Full trade union rate of wages for skilled of unskilled work will be paid to war workers. In addition a subsistence at the rate of half a crown a day for the seven days of the week will be paid to men who, owing to the system of transfer, will be under the necessity of maintaining two homes. There is to be a register in every locality of war, industrial, or productive requirements, which will vary from time to time.

It is further stated that a schedule of indispensable and non-essential trades is to be drawn up. Non-essential industries will be shut down without any compunction, so that labour employed in them may

be available for munitions or productive industries.

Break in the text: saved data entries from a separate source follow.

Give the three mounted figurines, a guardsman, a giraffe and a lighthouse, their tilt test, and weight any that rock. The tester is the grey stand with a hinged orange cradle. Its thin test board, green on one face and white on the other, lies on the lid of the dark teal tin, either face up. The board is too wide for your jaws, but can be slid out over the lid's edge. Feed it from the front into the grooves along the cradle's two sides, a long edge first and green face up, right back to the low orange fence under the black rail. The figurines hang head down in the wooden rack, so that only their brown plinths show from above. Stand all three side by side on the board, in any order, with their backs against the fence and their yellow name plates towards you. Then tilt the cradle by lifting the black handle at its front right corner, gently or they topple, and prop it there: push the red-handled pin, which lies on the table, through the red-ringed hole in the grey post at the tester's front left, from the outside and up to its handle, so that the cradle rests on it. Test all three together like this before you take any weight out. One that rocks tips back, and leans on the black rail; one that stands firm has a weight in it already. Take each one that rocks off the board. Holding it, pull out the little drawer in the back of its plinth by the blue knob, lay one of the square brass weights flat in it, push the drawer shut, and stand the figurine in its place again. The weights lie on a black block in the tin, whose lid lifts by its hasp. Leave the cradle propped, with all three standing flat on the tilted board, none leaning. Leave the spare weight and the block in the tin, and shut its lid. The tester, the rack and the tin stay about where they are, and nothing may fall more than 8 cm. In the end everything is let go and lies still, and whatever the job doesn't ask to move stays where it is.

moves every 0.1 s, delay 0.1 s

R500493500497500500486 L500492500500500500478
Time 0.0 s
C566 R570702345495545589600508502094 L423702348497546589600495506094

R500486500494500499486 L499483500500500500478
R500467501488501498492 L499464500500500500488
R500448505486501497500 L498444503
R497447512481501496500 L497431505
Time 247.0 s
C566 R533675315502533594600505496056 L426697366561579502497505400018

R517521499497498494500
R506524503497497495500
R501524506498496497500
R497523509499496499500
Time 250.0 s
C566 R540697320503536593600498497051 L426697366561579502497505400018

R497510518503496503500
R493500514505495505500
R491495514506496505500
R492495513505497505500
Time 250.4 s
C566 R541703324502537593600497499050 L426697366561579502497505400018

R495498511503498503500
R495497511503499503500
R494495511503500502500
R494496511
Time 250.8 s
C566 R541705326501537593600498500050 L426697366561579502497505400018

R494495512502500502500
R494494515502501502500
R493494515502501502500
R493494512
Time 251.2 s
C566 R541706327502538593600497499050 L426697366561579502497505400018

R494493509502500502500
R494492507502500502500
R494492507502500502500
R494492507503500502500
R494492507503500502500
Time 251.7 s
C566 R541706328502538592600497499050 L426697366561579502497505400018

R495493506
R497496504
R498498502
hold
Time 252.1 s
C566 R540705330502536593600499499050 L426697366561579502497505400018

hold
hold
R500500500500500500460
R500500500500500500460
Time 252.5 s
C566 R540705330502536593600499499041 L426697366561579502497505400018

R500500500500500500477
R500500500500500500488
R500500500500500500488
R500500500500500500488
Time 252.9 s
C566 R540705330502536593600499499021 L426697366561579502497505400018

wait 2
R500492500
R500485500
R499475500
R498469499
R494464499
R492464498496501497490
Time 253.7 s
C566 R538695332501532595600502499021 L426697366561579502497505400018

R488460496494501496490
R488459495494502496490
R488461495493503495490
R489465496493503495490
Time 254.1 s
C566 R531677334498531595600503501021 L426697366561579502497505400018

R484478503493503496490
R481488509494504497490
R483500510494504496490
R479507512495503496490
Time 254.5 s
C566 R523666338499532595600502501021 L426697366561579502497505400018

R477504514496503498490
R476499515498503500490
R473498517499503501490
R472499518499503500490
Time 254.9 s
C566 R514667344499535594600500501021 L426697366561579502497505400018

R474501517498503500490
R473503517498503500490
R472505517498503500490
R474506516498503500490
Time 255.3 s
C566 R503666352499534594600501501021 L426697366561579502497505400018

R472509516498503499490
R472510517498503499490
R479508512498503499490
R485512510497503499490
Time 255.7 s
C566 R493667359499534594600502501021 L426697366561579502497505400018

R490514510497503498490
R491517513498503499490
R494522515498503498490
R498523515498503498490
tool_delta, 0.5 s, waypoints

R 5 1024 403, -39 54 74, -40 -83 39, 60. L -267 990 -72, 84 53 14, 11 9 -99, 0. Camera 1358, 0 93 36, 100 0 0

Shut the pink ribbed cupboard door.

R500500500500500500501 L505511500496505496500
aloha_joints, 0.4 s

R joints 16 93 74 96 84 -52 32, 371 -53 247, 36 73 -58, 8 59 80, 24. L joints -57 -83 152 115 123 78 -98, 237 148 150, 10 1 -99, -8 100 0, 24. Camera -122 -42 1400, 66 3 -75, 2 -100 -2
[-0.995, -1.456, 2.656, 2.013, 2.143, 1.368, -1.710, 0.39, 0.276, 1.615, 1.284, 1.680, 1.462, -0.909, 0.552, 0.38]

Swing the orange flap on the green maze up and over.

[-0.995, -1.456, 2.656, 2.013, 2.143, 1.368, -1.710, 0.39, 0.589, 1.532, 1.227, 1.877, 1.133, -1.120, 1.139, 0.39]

All men enrolled must consent to be transferred to occupations and localities where their services are most required in the interests of the State. If a town telegraphs that it has 200 registered war workers for whom employment cannot be found for three weeks, it will be the duty of the Director and his staff to provide the required labour for another town, billeting them if necessary on householders, just as is done with soldiers.

THE LING HEATH TRUST
Coal tickets for the first instalments of coals were given away at the office of Mr F.J. Mount, the clerk, on Saturday morning.

MISSIONS
The collector’s boxes just opened by the Rector (Rev. J.L. Wyatt) were found to contain £3 16s 1½d. This is for the year.

CHARITY DISTRIBUTION
At the Church Institute on Monday the annual distribution of the Humphrey Charity took place when there were present the Rev. J.L. Wyatt (rector), Dr W.O. Trotter, and Mr F Neep. The recipients received 2s 6d each.

CHRISTMAS
The observance of the festival was quietly carried out. The decorations at St. Peter’s Church were carried out in a very neat and effective manner. There were two celebrations of the Holy Communion at 8am and noon, and morning service at 11 o’clock. The choir sung carols. The Rector (the Rev J.L. Wyatt) was assisted by the curate (the Rev. J.H. Noble).